After more than 20 years of living in Tam Ky, I have realized that I love this land in a strange way. In the morning, I sat drinking coffee with a student who had just returned from the dusty industrial city and said that breathing here was so easy.
Surely, I and many residents of this city have been able to breathe easily with so many trees and grasses since ancient times without realizing it. My city is still as small as the town I first lived in, my friends lived here, and our children were born and grew up here without ever being stratified into top and bottom.

The first time I left Tam Ky in 2002 to go back to Hue to study, I wrote the article “Missing Tam Ky” with the lingering scent of milk flowers on Huynh Thuc Khang Street in my heart. That nostalgia, not to the point of being excruciating, but entangled with the scents of affection that I could not name.
This simple land, every road, every street corner, every row of trees seems to have not changed over the years. I love the leisurely winter afternoons sitting on the small attic with an old friend at the coffee shop near the city square.
I love the early mornings playing with the children along the Ban Thach River watching the sunrise.
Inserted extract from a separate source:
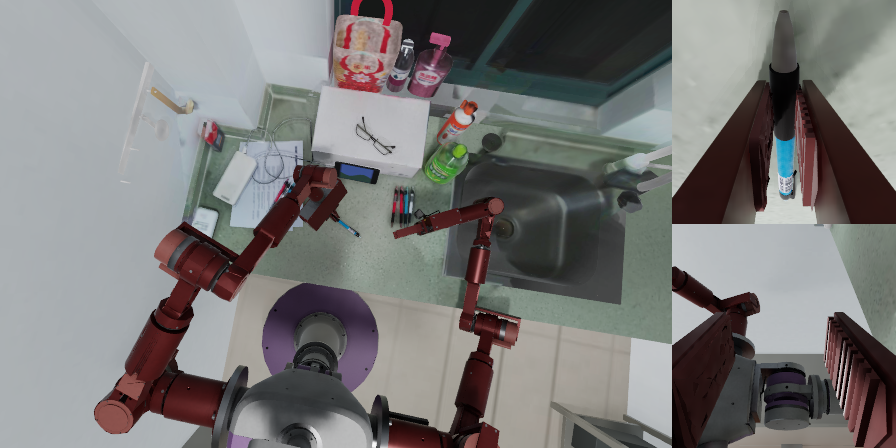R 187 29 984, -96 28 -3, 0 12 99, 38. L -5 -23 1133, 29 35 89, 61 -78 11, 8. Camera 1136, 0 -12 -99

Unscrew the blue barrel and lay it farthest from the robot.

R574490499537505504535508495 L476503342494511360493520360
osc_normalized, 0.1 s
I love the quiet moments of contemplation watching the sparrows chirping in the garden around Da Tuong's house. Our house, fortunately, has enough space for flowers, vegetables, and even for the sparrows on the porch to catch worms and pick rice...
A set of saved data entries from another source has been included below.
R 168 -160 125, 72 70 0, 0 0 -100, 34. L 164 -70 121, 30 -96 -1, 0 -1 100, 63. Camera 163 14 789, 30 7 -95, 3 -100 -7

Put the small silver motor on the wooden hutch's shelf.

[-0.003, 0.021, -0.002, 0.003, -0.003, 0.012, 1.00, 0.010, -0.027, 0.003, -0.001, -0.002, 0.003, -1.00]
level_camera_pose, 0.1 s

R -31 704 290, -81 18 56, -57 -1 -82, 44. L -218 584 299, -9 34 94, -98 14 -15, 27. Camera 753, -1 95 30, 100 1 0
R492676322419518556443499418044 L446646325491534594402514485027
That love has been silently nurtured since the days when the city still had the shadow of a town. There were several times in our lives when we planned to leave Tam Ky and move to a more “livable” place, but then, as if by chance, we were quietly protected and sheltered by our motherland.
This year, the winter has had few long rains. The weather in the early cold season does not bring the cold as usual, but the rows of Su trees in Huong Tra village, Su trees along Tran Hung Dao street, Su trees along Bach Dang street still keep their usual bare leaves. Every day I can leisurely admire that charming winter look. Because on the familiar road to work, my city has never been covered in dust and traffic jams.
I have a friend in the same neighborhood who shares the same hobby of displaying traditional Tet flowers such as gladiolus, marigolds and sometimes just a few clusters of colorful daisies. Those simple flowers seem to strengthen our neighborhood bond, not just at night when the lights go out. Like this morning, when the first light rains of the cold season have just begun, my friend texted me “it feels like Tet is here” when sending me the bright memories of my childhood from the colorful daisies that are being sold at the market gate behind the supermarket.
I no longer have the desire to move to a more livable place after spending more than half of my life attached to the “central” city of the entire country. I belong to Tam Ky as I belong to the city of tranquility that still preserves multi-layered ecological resources.
Perhaps, there will be many friends who are “surprised” when coming to a Tam Ky that is far different from the “sand and sand” spots on the map. But no matter, “the heart in the heart of beloved Quang Nam ” still beats passionately, nurturing the source of “easy breathing” for many people and lives.